Transcrição feita gentilmente pela senhora Corinne Durand do grupo de genealogia Yahoo GenCorreze.

Em 5 de setembro de 1798 (19 frutidor ano VI ) a Lei Joourdan-Delbrel institucionaliza o serviço militar obrigatório na França revolucionária. Por essa lei todo jovem entre 20 e 25 anos deveria se alistar, solteiro ou viúvo sem filhos, que tivesse mais de 1,54m de altura.  Seria escolhido através de um sorteio e poderia ser substituído por outro rapaz.

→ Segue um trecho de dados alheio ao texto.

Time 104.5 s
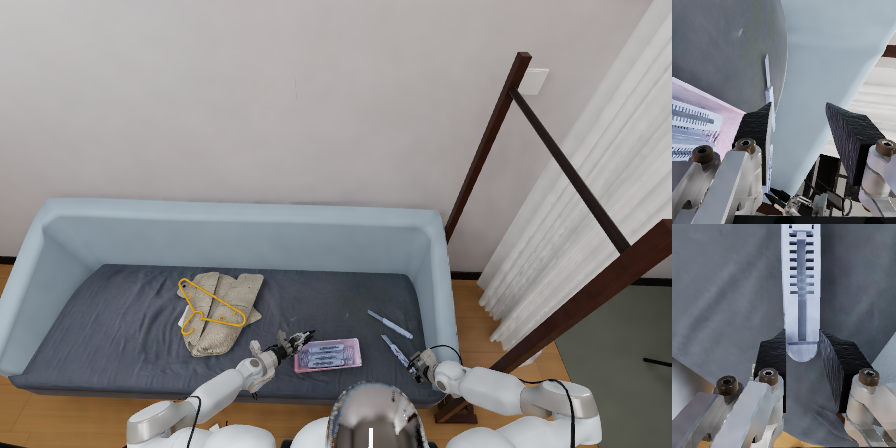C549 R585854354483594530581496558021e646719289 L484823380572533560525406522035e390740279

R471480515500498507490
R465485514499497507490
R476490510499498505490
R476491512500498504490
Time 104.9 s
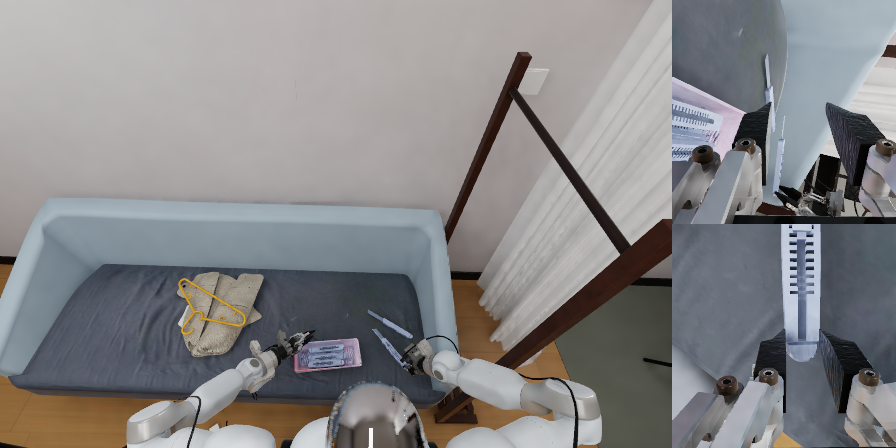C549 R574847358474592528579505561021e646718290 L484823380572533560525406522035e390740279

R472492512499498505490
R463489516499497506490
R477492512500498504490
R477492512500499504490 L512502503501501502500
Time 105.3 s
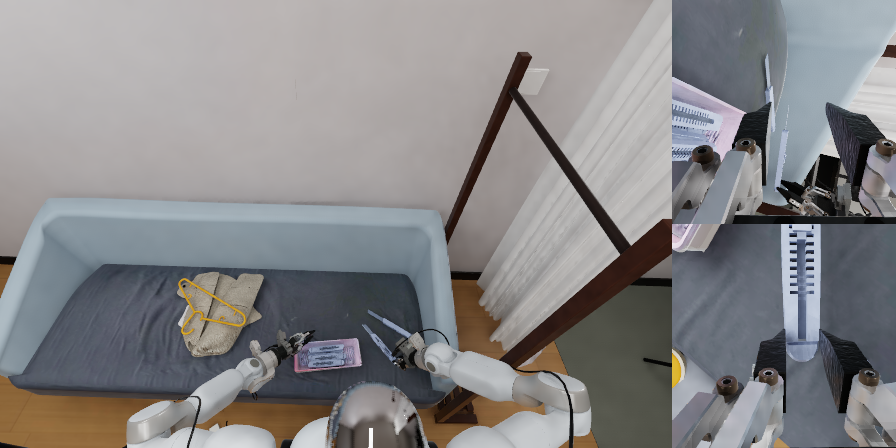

Em março de 1802, Louis Coste completou 20 anos e deveria portanto, se alistar no exército francês. Por ser casado e com filho, teoricamente deveria estar fora das fileiras, mas provavelmente não foi o que aconteceu. Se não foi ele mesmo sorteado, alistou-se no lugar de algum rapaz sorteado que tivesse condições financeiras de pagar um substituto, o que era bem comum na época. As famílias com mais posses pagavam para alguém mais pobre servir no seu lugar. Os mais pobres recebiam, além o valor da substituição, o garantido soldo mensal do exército.

Aqui no Brasil a figura do substituto também existiu, notadamente na Guerra do Paraguai (1864-1870).

Residente em Laval, Louis Coste teria se alistado na cidade de Tulle, a principal do departamento de Corrèze. Em tempos de guerra o serviço militar era de sete anos.